« 2006年01月 | メイン | 2006年03月 »
2006年02月21日
家づくり
どこからが木造建築か
住むならば木造の家にという人は年配者に限らず多くいます。しかし彼らの言う木造の家とはそもそもどんな建築を指しているのでしょうか。
一般に木造建築とは骨組みが木造である建築をいいます。骨組みが木であれば室内側に全く木の部分が現れていなくても木造建築というのです。反対に内装や外装にどんなに木が使われていても、構造が木でなければ木造建築とは言いません。そして現代の家は木造住宅といっても骨組みは隠れていて見えないような家がほとんどなのです。
しかし、人々が木の家がいいと云う場合、それはおそらく内装に木が現れている家を求めているはず。それなのにみえない構造だけ木にして内装には木はほとんど現れていない木造住宅の現状。
現代の日本の木造住宅は全く不思議な木造です。
骨組みは木造だが内装には木が現れていない家と構造は木でないが内装に木が使われている家。あなたはどちらが木の家と呼ぶにふさわしいと思いますか?
投稿者 ochiai2059 : 16:28 | コメント (0)
2006年02月10日
森林再生
多摩川源流の木
多摩川の源流域には東京の貴重な水源を守る為、今から100年も前に保全林整備がされました。
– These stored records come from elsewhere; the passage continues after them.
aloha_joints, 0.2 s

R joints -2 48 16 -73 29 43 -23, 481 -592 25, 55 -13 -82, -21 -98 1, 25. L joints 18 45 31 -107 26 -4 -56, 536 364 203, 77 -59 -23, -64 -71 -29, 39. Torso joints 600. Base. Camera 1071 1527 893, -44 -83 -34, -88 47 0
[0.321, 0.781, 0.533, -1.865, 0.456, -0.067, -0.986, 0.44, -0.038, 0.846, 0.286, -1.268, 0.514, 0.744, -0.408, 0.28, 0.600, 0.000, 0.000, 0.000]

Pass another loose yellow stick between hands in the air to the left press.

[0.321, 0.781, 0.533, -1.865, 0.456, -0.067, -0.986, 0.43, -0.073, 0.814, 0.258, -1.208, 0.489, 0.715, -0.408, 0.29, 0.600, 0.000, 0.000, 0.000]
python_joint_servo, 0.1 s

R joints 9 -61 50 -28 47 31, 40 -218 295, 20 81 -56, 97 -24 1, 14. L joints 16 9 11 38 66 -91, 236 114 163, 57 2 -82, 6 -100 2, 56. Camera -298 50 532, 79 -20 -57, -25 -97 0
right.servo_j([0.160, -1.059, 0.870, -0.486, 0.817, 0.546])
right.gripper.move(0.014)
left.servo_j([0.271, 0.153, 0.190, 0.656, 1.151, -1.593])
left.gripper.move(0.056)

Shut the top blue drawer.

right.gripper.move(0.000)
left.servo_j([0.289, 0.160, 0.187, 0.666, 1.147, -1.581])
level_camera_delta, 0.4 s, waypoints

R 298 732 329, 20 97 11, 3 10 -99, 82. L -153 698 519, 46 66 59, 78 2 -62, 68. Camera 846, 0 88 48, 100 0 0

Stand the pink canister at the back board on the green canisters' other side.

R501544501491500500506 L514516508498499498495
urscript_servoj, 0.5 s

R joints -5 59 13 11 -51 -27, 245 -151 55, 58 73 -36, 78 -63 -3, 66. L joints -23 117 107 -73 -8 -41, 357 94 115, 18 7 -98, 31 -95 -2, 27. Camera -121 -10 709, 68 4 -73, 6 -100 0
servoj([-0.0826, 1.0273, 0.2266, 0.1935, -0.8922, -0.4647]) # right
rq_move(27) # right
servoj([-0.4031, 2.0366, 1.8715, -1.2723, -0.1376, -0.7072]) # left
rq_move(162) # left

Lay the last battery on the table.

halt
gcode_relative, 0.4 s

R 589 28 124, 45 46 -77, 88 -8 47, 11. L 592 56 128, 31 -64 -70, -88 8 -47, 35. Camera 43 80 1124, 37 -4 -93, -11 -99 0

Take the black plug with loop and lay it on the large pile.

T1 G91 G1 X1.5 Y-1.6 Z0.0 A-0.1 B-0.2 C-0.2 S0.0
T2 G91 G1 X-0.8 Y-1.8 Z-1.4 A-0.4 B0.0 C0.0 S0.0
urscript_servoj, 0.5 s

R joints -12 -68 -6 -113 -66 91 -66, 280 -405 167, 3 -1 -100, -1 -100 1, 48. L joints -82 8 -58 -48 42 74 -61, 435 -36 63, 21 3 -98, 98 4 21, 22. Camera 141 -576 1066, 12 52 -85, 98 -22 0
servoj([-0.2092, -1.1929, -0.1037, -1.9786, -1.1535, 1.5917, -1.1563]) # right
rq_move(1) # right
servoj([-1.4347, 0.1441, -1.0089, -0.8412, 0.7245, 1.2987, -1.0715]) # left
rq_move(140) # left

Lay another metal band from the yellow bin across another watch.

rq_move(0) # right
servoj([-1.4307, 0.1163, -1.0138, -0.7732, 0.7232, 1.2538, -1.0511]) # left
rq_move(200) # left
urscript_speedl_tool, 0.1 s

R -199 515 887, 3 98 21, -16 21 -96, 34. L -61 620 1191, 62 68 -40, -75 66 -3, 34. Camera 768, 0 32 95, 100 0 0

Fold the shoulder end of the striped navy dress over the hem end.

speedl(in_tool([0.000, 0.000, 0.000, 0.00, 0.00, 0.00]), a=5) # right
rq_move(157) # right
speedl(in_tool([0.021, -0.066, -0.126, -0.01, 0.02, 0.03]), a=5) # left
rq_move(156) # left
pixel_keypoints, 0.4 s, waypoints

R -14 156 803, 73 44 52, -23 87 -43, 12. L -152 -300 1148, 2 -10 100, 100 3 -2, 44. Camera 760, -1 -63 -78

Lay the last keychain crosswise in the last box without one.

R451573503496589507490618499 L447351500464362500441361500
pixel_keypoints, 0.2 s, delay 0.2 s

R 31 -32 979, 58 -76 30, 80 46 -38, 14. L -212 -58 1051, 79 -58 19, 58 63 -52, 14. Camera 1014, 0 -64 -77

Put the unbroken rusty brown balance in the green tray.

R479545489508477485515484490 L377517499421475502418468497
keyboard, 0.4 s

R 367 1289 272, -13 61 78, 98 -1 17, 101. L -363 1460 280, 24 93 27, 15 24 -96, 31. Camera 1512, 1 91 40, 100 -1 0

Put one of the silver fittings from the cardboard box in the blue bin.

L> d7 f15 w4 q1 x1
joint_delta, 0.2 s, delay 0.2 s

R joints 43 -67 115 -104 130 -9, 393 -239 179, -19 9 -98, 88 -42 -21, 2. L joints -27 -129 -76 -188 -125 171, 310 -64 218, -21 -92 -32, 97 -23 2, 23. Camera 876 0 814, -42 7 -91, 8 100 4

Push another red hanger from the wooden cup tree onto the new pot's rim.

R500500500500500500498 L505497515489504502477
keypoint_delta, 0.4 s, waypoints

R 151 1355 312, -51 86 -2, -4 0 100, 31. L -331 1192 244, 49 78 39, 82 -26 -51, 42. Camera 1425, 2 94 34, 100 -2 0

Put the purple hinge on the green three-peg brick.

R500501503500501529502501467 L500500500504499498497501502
こんな山奥にせっかく整備された森林も、林業の健全発展が望めなければ放置され荒れ果ててしまう。持続可能な森林保全は全国的な課題ですが、その解決には木材の消費者サイドの意識改革こそが必要なのです。すなわち木という神秘の素材、その素材に秘められた歴史的価値や物語を評価する視点を持つこと。そうでなければ木はただの木材という材料にしか見えません。それでは余りにも勿体ない。木に対して申し訳ない。
今回多摩川源流の小菅村にある多摩川源流研究所所長の中村文明さんとの出会いがあった。一晩ゆっくり感動のお話を伺った。だから余計に小菅の木に対する思い入れが深まりました。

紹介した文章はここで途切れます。